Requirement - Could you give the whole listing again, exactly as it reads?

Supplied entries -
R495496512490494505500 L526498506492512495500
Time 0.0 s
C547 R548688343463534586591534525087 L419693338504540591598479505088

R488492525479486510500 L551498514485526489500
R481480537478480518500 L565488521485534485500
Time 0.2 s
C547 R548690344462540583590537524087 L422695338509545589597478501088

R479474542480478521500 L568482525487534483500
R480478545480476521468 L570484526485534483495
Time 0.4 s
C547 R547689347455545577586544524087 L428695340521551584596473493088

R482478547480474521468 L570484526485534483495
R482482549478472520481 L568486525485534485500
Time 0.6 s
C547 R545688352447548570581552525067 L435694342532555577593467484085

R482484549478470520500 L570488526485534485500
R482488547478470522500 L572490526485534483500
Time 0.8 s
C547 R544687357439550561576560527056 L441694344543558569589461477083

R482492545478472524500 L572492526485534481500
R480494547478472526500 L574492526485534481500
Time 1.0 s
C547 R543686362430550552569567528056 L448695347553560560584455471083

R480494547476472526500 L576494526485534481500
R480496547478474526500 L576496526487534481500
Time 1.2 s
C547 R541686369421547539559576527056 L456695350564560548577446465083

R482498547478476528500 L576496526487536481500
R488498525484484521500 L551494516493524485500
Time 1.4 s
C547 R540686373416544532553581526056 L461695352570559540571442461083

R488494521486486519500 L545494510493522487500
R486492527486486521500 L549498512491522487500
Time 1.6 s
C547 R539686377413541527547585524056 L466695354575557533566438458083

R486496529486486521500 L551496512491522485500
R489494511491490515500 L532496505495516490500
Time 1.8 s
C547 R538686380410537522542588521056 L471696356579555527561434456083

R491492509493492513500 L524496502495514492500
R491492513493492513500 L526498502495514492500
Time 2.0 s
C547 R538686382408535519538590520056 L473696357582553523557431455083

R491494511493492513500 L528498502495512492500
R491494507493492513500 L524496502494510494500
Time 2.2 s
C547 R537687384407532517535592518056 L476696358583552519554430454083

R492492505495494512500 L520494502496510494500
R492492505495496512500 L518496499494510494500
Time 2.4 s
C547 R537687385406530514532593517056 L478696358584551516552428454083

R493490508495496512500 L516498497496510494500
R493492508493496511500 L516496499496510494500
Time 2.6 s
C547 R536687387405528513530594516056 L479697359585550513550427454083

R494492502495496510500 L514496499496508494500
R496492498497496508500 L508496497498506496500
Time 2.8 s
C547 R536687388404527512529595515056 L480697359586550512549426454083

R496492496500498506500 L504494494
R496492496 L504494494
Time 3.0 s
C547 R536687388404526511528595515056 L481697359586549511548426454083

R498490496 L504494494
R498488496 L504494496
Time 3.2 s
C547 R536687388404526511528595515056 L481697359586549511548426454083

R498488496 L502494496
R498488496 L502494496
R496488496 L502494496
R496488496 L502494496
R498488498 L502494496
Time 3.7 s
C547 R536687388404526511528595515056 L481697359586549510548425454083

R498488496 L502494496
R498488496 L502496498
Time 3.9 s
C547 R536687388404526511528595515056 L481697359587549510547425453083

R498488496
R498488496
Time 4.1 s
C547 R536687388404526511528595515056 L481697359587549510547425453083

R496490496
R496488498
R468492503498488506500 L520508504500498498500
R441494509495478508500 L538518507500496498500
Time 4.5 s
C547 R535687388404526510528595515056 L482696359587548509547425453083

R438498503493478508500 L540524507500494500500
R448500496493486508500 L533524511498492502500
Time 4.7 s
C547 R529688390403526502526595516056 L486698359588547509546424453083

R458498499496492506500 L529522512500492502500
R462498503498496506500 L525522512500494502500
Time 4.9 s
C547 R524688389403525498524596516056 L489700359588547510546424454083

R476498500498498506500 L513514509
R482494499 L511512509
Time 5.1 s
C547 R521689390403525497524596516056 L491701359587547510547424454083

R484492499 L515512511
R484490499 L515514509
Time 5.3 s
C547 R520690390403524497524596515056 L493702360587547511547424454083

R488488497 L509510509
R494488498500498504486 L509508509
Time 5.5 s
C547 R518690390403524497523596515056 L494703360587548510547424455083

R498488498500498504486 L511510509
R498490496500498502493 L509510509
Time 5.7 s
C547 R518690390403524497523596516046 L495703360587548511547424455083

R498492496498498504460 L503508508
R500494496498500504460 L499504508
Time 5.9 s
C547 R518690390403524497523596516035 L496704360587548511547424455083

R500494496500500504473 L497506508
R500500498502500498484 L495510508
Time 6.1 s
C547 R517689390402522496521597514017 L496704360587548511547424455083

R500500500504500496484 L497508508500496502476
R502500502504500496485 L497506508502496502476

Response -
R495496512490494505500 L526498506492512495500
Time 0.0 s
C547 R548688343463534586591534525087 L419693338504540591598479505088

R488492525479486510500 L551498514485526489500
R481480537478480518500 L565488521485534485500
Time 0.2 s
C547 R548690344462540583590537524087 L422695338509545589597478501088

R479474542480478521500 L568482525487534483500
R480478545480476521468 L570484526485534483495
Time 0.4 s
C547 R547689347455545577586544524087 L428695340521551584596473493088

R482478547480474521468 L570484526485534483495
R482482549478472520481 L568486525485534485500
Time 0.6 s
C547 R545688352447548570581552525067 L435694342532555577593467484085

R482484549478470520500 L570488526485534485500
R482488547478470522500 L572490526485534483500
Time 0.8 s
C547 R544687357439550561576560527056 L441694344543558569589461477083

R482492545478472524500 L572492526485534481500
R480494547478472526500 L574492526485534481500
Time 1.0 s
C547 R543686362430550552569567528056 L448695347553560560584455471083

R480494547476472526500 L576494526485534481500
R480496547478474526500 L576496526487534481500
Time 1.2 s
C547 R541686369421547539559576527056 L456695350564560548577446465083

R482498547478476528500 L576496526487536481500
R488498525484484521500 L551494516493524485500
Time 1.4 s
C547 R540686373416544532553581526056 L461695352570559540571442461083

R488494521486486519500 L545494510493522487500
R486492527486486521500 L549498512491522487500
Time 1.6 s
C547 R539686377413541527547585524056 L466695354575557533566438458083

R486496529486486521500 L551496512491522485500
R489494511491490515500 L532496505495516490500
Time 1.8 s
C547 R538686380410537522542588521056 L471696356579555527561434456083

R491492509493492513500 L524496502495514492500
R491492513493492513500 L526498502495514492500
Time 2.0 s
C547 R538686382408535519538590520056 L473696357582553523557431455083

R491494511493492513500 L528498502495512492500
R491494507493492513500 L524496502494510494500
Time 2.2 s
C547 R537687384407532517535592518056 L476696358583552519554430454083

R492492505495494512500 L520494502496510494500
R492492505495496512500 L518496499494510494500
Time 2.4 s
C547 R537687385406530514532593517056 L478696358584551516552428454083

R493490508495496512500 L516498497496510494500
R493492508493496511500 L516496499496510494500
Time 2.6 s
C547 R536687387405528513530594516056 L479697359585550513550427454083

R494492502495496510500 L514496499496508494500
R496492498497496508500 L508496497498506496500
Time 2.8 s
C547 R536687388404527512529595515056 L480697359586550512549426454083

R496492496500498506500 L504494494
R496492496 L504494494
Time 3.0 s
C547 R536687388404526511528595515056 L481697359586549511548426454083

R498490496 L504494494
R498488496 L504494496
Time 3.2 s
C547 R536687388404526511528595515056 L481697359586549511548426454083

R498488496 L502494496
R498488496 L502494496
R496488496 L502494496
R496488496 L502494496
R498488498 L502494496
Time 3.7 s
C547 R536687388404526511528595515056 L481697359586549510548425454083

R498488496 L502494496
R498488496 L502496498
Time 3.9 s
C547 R536687388404526511528595515056 L481697359587549510547425453083

R498488496
R498488496
Time 4.1 s
C547 R536687388404526511528595515056 L481697359587549510547425453083

R496490496
R496488498
R468492503498488506500 L520508504500498498500
R441494509495478508500 L538518507500496498500
Time 4.5 s
C547 R535687388404526510528595515056 L482696359587548509547425453083

R438498503493478508500 L540524507500494500500
R448500496493486508500 L533524511498492502500
Time 4.7 s
C547 R529688390403526502526595516056 L486698359588547509546424453083

R458498499496492506500 L529522512500492502500
R462498503498496506500 L525522512500494502500
Time 4.9 s
C547 R524688389403525498524596516056 L489700359588547510546424454083

R476498500498498506500 L513514509
R482494499 L511512509
Time 5.1 s
C547 R521689390403525497524596516056 L491701359587547510547424454083

R484492499 L515512511
R484490499 L515514509
Time 5.3 s
C547 R520690390403524497524596515056 L493702360587547511547424454083

R488488497 L509510509
R494488498500498504486 L509508509
Time 5.5 s
C547 R518690390403524497523596515056 L494703360587548510547424455083

R498488498500498504486 L511510509
R498490496500498502493 L509510509
Time 5.7 s
C547 R518690390403524497523596516046 L495703360587548511547424455083

R498492496498498504460 L503508508
R500494496498500504460 L499504508
Time 5.9 s
C547 R518690390403524497523596516035 L496704360587548511547424455083

R500494496500500504473 L497506508
R500500498502500498484 L495510508
Time 6.1 s
C547 R517689390402522496521597514017 L496704360587548511547424455083

R500500500504500496484 L497508508500496502476
R502500502504500496485 L497506508502496502476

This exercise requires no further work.